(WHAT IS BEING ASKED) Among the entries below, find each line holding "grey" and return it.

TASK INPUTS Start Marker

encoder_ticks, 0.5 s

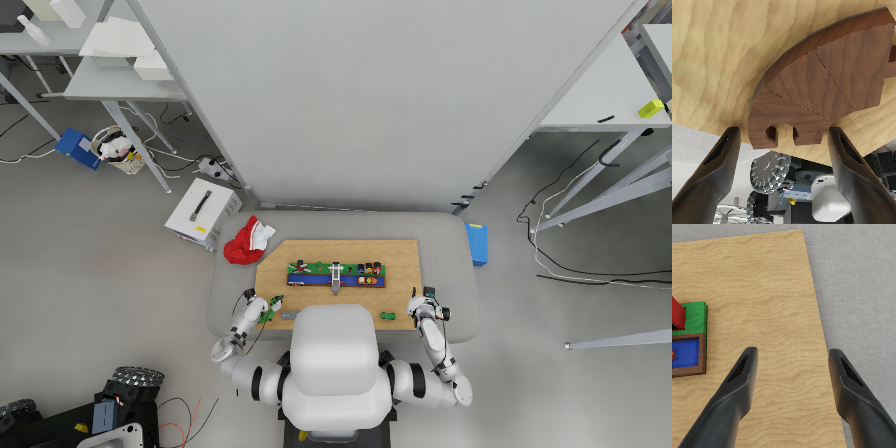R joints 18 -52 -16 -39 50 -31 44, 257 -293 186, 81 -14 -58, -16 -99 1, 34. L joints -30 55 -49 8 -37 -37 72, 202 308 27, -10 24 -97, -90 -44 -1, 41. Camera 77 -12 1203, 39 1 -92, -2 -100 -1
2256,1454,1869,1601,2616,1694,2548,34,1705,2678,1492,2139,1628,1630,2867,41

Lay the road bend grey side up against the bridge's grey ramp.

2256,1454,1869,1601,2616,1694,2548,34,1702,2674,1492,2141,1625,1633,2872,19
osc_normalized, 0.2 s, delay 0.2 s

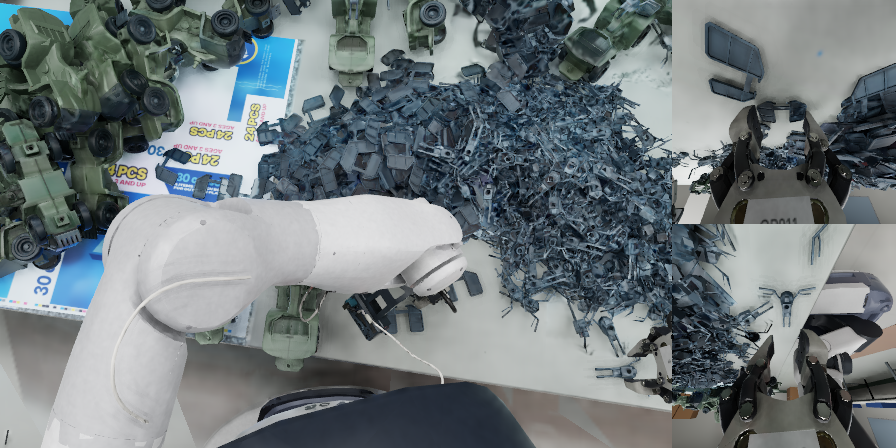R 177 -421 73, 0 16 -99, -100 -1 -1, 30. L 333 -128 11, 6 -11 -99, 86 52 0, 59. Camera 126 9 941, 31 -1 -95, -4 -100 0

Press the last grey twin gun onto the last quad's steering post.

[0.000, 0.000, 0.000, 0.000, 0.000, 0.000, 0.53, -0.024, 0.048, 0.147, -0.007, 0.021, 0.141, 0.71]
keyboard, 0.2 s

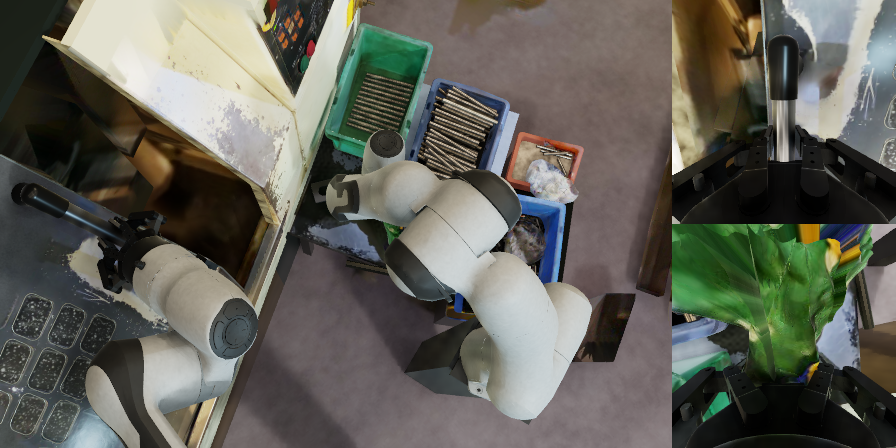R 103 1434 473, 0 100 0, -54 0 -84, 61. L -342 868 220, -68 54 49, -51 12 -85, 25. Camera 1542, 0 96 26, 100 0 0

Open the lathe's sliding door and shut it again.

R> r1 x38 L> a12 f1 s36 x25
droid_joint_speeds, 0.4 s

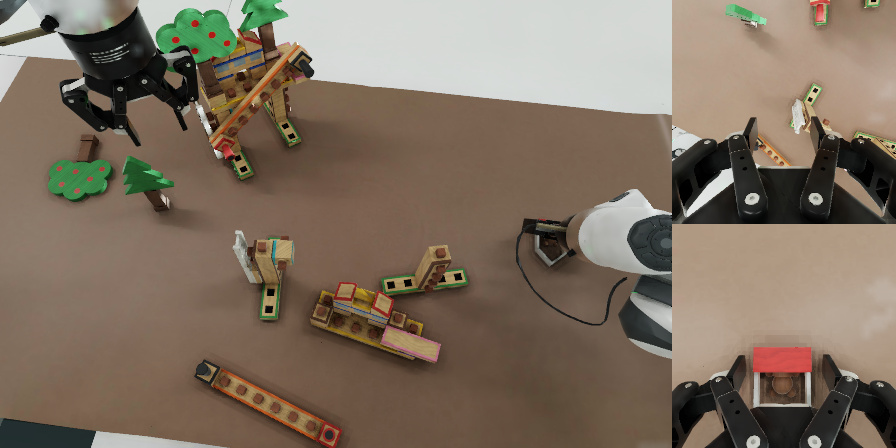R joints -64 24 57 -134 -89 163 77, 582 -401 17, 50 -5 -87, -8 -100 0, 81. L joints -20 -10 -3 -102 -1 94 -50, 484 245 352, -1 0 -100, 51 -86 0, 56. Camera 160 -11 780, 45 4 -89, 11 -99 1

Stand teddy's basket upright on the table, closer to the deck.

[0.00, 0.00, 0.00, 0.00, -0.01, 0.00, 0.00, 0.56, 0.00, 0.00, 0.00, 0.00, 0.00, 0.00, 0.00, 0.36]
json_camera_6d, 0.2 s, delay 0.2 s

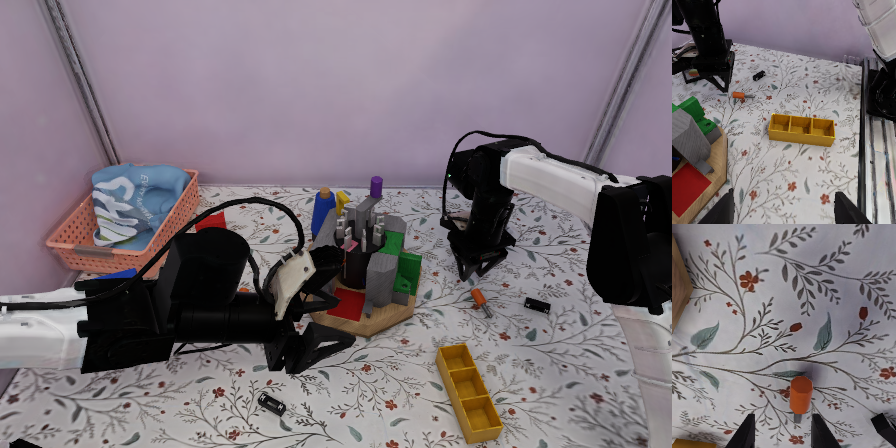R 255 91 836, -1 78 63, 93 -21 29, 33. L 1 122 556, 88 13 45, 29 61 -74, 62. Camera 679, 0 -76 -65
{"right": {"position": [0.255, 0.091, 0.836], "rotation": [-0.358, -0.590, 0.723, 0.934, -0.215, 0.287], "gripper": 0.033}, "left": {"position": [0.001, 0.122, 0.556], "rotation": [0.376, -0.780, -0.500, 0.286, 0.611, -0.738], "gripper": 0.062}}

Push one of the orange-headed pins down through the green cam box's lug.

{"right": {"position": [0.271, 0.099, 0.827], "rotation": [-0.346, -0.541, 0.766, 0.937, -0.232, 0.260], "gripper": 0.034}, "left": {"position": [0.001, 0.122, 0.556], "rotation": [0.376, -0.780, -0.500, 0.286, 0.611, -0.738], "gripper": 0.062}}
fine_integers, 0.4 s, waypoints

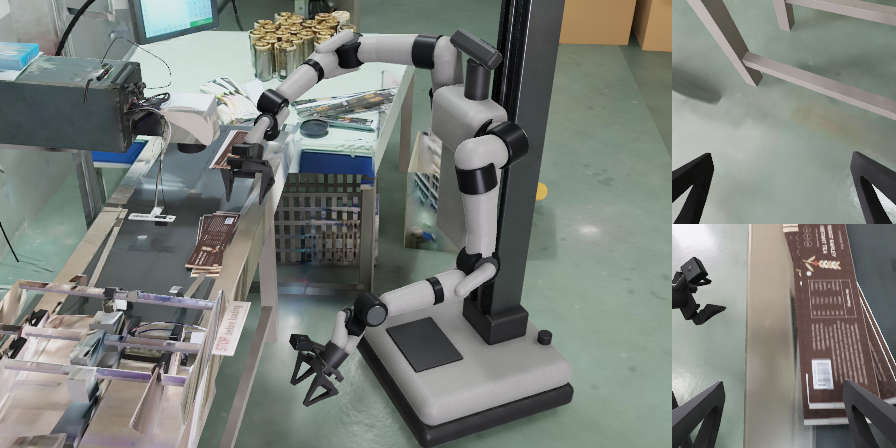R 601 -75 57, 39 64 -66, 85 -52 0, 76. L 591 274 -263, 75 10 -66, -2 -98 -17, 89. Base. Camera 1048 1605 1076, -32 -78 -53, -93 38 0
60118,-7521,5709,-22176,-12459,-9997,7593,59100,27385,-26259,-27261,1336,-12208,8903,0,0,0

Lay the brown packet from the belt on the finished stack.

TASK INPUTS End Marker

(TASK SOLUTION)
Lay the road bend grey side up against the bridge's grey ramp.
Press the last grey twin gun onto the last quad's steering post.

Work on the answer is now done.